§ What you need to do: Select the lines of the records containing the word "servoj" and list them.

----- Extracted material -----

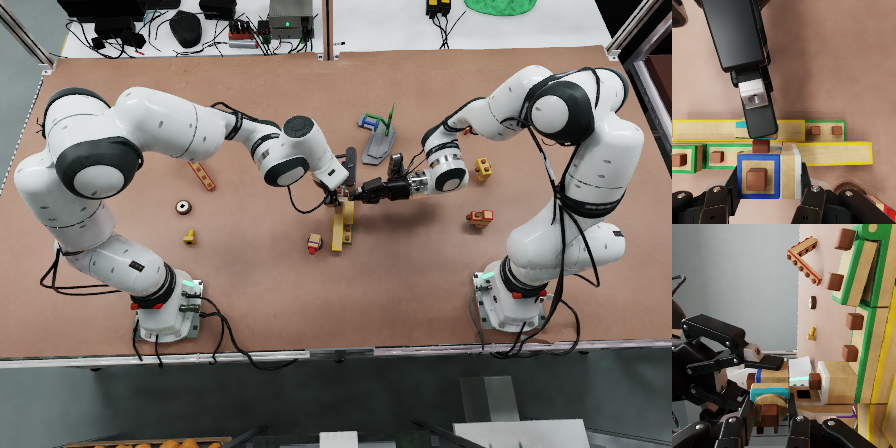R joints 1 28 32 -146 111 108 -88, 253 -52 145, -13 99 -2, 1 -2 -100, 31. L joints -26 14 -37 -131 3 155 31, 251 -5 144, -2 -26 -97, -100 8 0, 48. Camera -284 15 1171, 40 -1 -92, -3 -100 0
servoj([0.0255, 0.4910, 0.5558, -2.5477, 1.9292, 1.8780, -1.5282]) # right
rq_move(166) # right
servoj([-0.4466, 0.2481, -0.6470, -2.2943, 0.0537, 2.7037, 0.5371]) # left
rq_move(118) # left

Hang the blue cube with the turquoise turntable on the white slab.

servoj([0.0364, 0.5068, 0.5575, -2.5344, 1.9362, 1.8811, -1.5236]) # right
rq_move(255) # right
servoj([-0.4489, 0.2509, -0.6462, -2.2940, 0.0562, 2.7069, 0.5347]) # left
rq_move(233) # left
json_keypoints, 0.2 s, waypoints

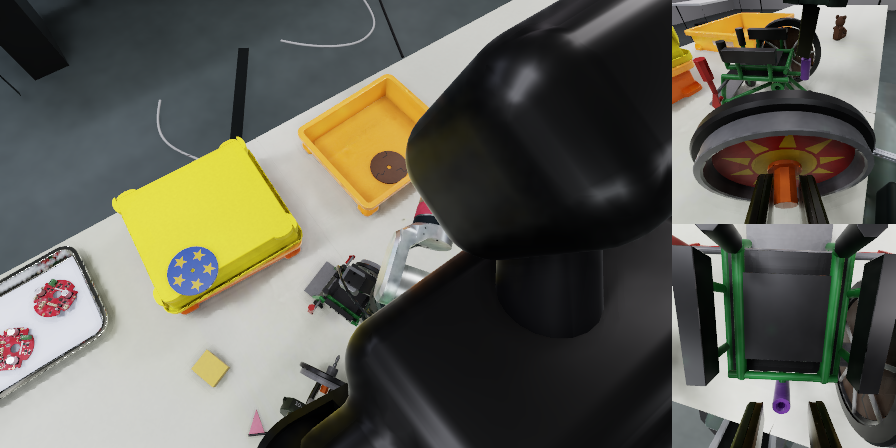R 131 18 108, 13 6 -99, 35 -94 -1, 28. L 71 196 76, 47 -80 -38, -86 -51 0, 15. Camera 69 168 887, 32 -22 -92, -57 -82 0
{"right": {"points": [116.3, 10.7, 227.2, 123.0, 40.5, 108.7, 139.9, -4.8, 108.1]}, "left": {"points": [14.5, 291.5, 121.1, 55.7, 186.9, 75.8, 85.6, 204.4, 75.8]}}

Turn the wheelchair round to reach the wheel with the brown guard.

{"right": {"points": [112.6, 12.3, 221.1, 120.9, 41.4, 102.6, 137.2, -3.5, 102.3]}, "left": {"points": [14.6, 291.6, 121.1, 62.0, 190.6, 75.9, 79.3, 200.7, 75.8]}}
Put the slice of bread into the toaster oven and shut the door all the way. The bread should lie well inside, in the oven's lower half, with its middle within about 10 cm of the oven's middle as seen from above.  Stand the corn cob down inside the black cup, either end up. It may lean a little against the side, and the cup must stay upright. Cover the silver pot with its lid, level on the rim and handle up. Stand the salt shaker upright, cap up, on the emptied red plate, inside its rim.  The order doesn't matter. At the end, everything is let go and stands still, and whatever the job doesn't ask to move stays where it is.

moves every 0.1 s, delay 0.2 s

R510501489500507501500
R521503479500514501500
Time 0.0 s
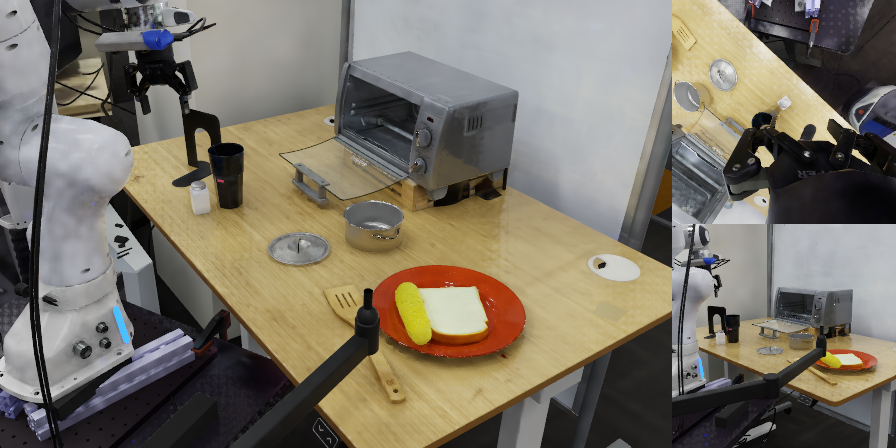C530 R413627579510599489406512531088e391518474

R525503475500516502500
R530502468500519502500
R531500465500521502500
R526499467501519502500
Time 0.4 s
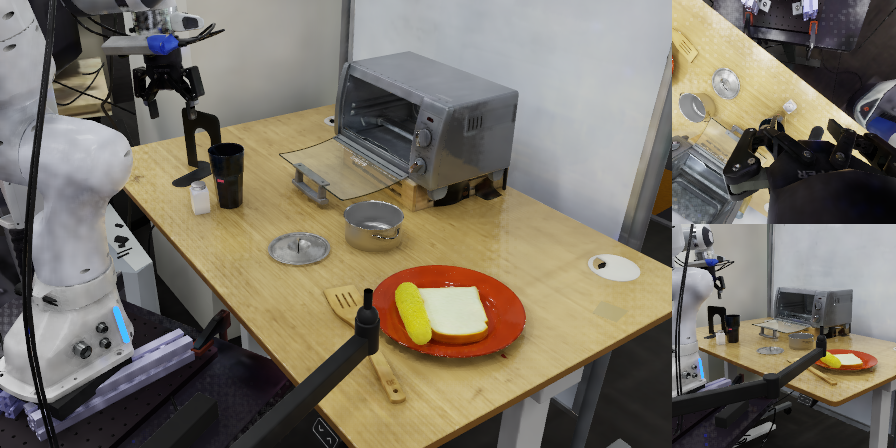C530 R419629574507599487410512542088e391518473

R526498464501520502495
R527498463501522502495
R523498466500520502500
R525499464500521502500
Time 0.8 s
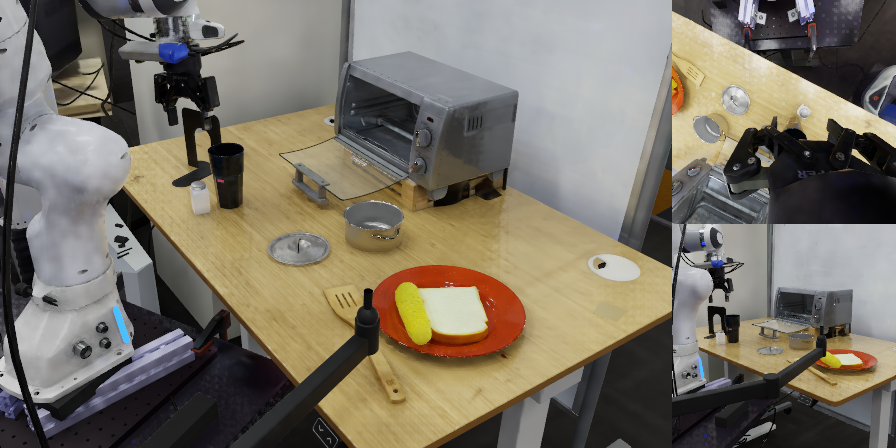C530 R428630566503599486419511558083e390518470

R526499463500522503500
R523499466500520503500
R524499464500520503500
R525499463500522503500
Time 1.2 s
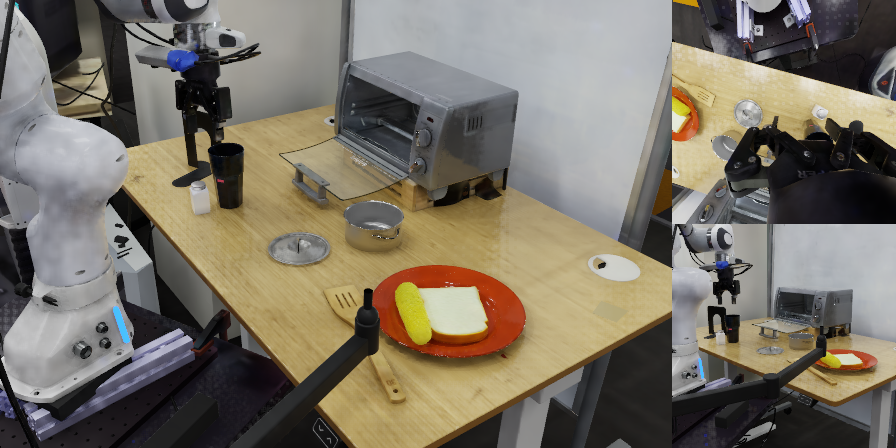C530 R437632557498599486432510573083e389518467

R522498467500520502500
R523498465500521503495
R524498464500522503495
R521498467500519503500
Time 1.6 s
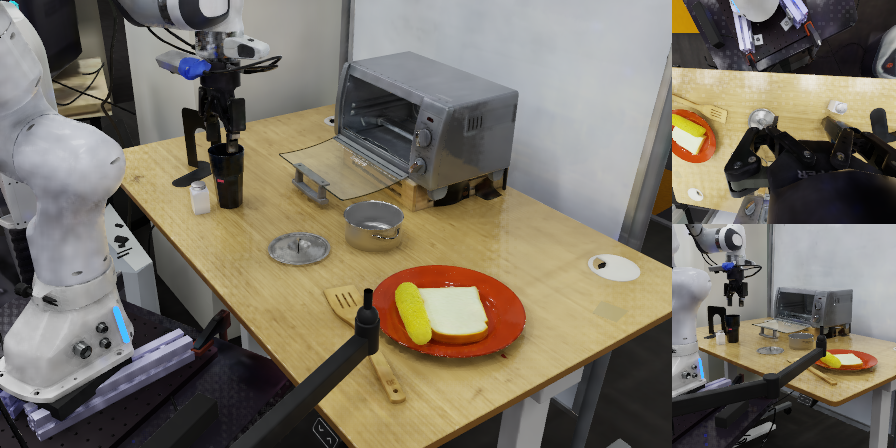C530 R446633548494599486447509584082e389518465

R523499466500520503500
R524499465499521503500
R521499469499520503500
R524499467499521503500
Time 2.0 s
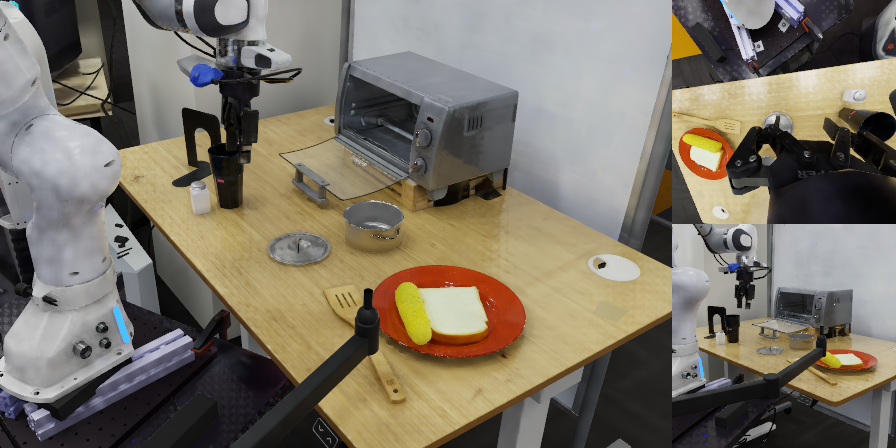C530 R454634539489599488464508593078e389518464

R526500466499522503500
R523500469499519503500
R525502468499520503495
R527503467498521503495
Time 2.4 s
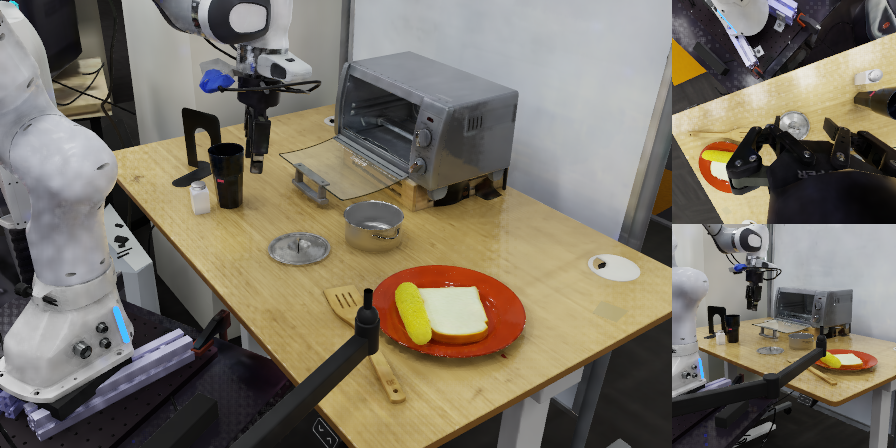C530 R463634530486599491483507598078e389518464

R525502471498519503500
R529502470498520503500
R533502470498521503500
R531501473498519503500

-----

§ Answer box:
servoj([0.0255, 0.4910, 0.5558, -2.5477, 1.9292, 1.8780, -1.5282]) # right
servoj([-0.4466, 0.2481, -0.6470, -2.2943, 0.0537, 2.7037, 0.5371]) # left
servoj([0.0364, 0.5068, 0.5575, -2.5344, 1.9362, 1.8811, -1.5236]) # right
servoj([-0.4489, 0.2509, -0.6462, -2.2940, 0.0562, 2.7069, 0.5347]) # left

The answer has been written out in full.